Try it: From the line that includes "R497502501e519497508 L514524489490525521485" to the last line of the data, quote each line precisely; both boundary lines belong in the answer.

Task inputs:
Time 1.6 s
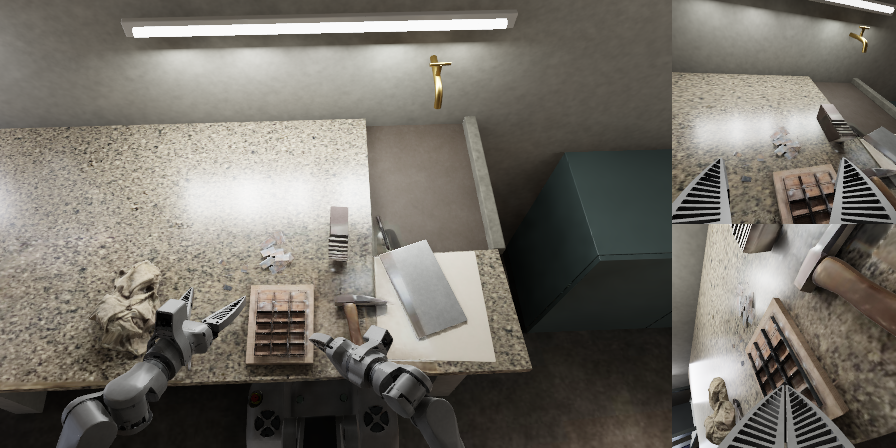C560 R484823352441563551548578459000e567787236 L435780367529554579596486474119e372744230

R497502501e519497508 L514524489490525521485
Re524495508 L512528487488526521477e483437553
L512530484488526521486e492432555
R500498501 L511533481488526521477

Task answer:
R497502501e519497508 L514524489490525521485
Re524495508 L512528487488526521477e483437553
L512530484488526521486e492432555
R500498501 L511533481488526521477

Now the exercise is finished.